Tuesday, October 06, 2009

Reading an E-Book Soon a Reality for New Zealanders

Copyright Licensing Ltd has formed a venture to digitise New Zealand books and make them available to the New Zealand reading public on new digital reading devices, including ebook readers and smartphones, Apple's iPhone and the forthcoming Google Android phones.

Thirty publishers have already submitted more than 300 of New Zealand's most renowned books to include in the project.
CLL, the non-profit copyright collective representing book publishers and authors, will be seeking rights from publishers and authors to digitise further works which would be made available under licence to libraries, booksellers and the educational sector.

CLL’s Chairman, Chris Else, said they had been looking for ways to develop an infrastructure that would assist in the development of digital publishing in New Zealand.
The digitisation of books is one of the most exciting business opportunities the publishing industry has seen and New Zealand must embrace it in order to move forward.’

CLL has formed the venture in conjunction with Digital Strategies Limited and InfoGrid Pacific Pte Limited following on from the formation of the Digital Publishing Forum last year.

Forum Director Martin Taylor will manage the new venture through his company Digital Strategies Limited

The proposed public launch of the project will be in the second quarter of 2010.
The project is scheduled to run for 12 months before being developed further. Its goal is to see a significant percentage of New Zealanders reading books digitally in the next two years.
Our plan is to use some of New Zealand’s great works as ebooks to encourage companies like Sony, Asus and others to enter the New Zealand market early and help to grow it," Mr Taylor said.
InfoGrid Pacific Pte Limited will provide the XML publishing and distribution platform required to digitise and distribute the works.
CLL is a non-profit copyright collective that provides centralised licensing services for the reproduction of extracts from published works and looks after the interests of publishers and authors in New Zealand.

1 comment:

Anonymous said...

The line between paper books and electronic books is blurring all the time, in many ways, but still so many people (in NZ and overseas) see electronic text as inferior.

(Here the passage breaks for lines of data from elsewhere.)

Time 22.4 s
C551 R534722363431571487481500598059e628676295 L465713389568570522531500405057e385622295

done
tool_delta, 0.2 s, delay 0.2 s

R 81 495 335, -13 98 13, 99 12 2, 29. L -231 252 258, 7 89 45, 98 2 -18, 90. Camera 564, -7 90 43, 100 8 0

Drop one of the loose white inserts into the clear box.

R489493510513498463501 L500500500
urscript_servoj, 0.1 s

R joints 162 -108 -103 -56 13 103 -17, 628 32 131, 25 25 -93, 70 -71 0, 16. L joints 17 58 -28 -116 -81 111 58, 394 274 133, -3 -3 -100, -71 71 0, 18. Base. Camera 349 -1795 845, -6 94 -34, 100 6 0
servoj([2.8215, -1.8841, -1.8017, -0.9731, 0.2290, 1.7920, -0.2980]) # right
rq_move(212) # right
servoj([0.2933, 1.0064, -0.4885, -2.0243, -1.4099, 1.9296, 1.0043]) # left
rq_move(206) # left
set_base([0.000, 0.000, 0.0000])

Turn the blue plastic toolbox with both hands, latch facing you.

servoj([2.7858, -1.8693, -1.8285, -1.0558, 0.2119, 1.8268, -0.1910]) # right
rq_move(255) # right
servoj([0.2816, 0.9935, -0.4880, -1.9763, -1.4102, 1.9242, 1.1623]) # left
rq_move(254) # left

Case in point: I started a blog recently (Moon over Martinborough) and everyone keeps telling me my posts are great and they belong in a book. What's wrong with a blog? What is it about paper that makes it the holy grail? Anyway, my blog has been named 'NZ Site of the Month' by NetGuide, so I'm pretty stoked, even if it is just electronic!

But alas, how long will electronic books be the poor cousin to paper?